Imagine this, an agency is asked to globally change the identity of a brand. What exactly does that mean? Well for starters, all internal and external materials, logos, printed materials, templates, websites (how many?!)… the list can be enormous and before all of those changes are actually implemented, it assumes we have a flexible design finalised and ready to go. What if, in a single application, we can instantly ripple all changes through Style Libraries and be directly injected into departments for shopper / commerce / web: i.e. directly into AEM development program. Imagine the efficiencies.
 

LBB> When it comes to behaviour change around new technologies, what have you found are the most important considerations to make that change go more smoothly?


Richard> Belief. Change happens for various reasons, in some cases, like this year, choice or lack of choice forces behaviour change and creates adoption. In most other circumstances, it’s creating belief. If you, and your team or your organisation believes in the change, the positivity will drive willingness to ensure adoption is successful. This goes back to being able to prove the solution meets the challenge and, at the time, is at very least the most pragmatic solution available.  

 

LBB> Ultimately WPP's relationship with clients like GSK is to help them sell more, of course. But beyond that, how do you see the company, through your work with WPP, genuinely improving the world? 

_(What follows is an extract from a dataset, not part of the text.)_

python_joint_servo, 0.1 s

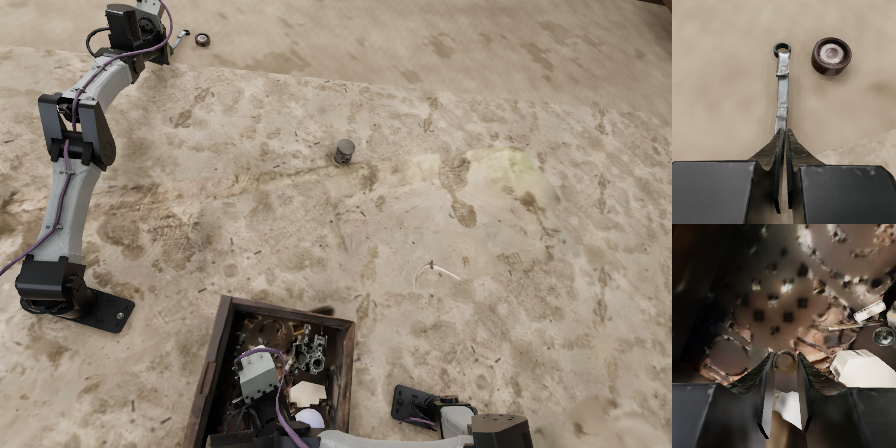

Richard> For me it’s about partnership and realising potential with true global data and some of the best creative thinkers from around the world. You always hear of proactive briefs or when an agency thinks a particular idea would be perfect for a client, in most cases, it’s not about sales, it’s about the greater good. Sustainability, diversity and inclusion, behavioural excellence etc. Unity is something we could all do with more of. If clients can achieve their goals, their ethical values will naturally improve the challenges and impact on the world.
 

LBB> How has Covid-19 and lockdown changed the way you work and the way you think about the work you do?


Richard> The always on mentality has gone into overdrive. As much as “holiday” time has been taken, I’m still finding myself checking in on the team as it's an extremely difficult environment right now for everyone. The importance of checking mental wellbeing and active listening has never been more needed. The ability to be able to find long term stable solutions has become more challenging however it has fostered a dramatic turnaround for rapid trial and error solutions.
 
It has also made me think I need to automate much more of what I do so that there’s a quick driven response that is actually useful. In short, creating common logic and knowledge base into a bot driven mechanic.